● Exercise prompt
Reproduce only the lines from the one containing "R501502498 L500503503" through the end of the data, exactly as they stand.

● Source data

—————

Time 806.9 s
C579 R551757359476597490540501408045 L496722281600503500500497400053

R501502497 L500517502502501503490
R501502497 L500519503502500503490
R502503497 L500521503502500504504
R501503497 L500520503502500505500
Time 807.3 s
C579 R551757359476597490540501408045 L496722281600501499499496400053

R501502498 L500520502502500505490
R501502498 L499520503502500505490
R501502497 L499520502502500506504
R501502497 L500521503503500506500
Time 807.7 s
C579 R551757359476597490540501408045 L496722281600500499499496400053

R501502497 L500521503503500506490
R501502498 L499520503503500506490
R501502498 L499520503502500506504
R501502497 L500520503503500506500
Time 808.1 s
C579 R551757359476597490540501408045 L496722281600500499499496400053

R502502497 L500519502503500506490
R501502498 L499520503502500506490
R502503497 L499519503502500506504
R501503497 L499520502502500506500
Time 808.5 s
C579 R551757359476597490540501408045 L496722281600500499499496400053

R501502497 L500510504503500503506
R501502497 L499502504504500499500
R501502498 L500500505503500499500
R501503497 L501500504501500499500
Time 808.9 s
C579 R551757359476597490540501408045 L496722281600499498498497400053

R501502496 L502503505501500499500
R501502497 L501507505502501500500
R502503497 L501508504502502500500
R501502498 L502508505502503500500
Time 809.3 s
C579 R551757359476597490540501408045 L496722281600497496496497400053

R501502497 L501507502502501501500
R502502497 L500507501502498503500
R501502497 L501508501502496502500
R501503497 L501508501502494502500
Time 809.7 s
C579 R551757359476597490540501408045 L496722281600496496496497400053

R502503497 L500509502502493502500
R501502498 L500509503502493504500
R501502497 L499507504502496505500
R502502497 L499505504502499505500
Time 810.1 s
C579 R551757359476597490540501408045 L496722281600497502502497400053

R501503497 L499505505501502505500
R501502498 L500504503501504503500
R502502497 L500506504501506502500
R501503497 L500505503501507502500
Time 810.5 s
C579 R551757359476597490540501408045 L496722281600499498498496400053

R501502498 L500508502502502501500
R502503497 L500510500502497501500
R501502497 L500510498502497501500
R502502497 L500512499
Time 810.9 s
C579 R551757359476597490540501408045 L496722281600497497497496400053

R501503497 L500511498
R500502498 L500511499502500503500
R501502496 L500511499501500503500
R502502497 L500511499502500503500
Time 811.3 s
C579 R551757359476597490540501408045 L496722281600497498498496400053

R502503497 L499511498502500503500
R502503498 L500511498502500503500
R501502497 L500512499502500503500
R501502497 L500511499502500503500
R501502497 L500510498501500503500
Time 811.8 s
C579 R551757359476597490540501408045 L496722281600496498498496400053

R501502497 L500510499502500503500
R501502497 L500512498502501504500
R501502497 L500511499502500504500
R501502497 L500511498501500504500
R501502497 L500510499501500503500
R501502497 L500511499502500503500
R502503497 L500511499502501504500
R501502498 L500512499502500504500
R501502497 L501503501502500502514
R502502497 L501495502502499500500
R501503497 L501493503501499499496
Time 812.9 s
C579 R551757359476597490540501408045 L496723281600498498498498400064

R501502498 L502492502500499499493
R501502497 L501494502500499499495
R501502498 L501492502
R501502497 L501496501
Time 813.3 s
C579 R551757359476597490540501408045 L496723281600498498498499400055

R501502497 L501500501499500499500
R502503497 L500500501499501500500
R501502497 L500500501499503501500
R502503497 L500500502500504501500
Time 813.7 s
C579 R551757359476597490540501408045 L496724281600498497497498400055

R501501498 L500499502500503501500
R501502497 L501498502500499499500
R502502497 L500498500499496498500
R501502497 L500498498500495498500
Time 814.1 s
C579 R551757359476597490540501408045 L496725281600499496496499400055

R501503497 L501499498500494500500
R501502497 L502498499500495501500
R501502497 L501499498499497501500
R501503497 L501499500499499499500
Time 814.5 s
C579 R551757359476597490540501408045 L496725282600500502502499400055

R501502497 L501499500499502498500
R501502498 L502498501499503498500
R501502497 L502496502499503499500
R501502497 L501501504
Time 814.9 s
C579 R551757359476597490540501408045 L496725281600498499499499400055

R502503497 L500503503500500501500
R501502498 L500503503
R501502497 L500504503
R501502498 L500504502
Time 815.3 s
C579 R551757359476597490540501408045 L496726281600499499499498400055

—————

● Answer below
R501502498 L500503503
R501502497 L500504503
R501502498 L500504502
Time 815.3 s
C579 R551757359476597490540501408045 L496726281600499499499498400055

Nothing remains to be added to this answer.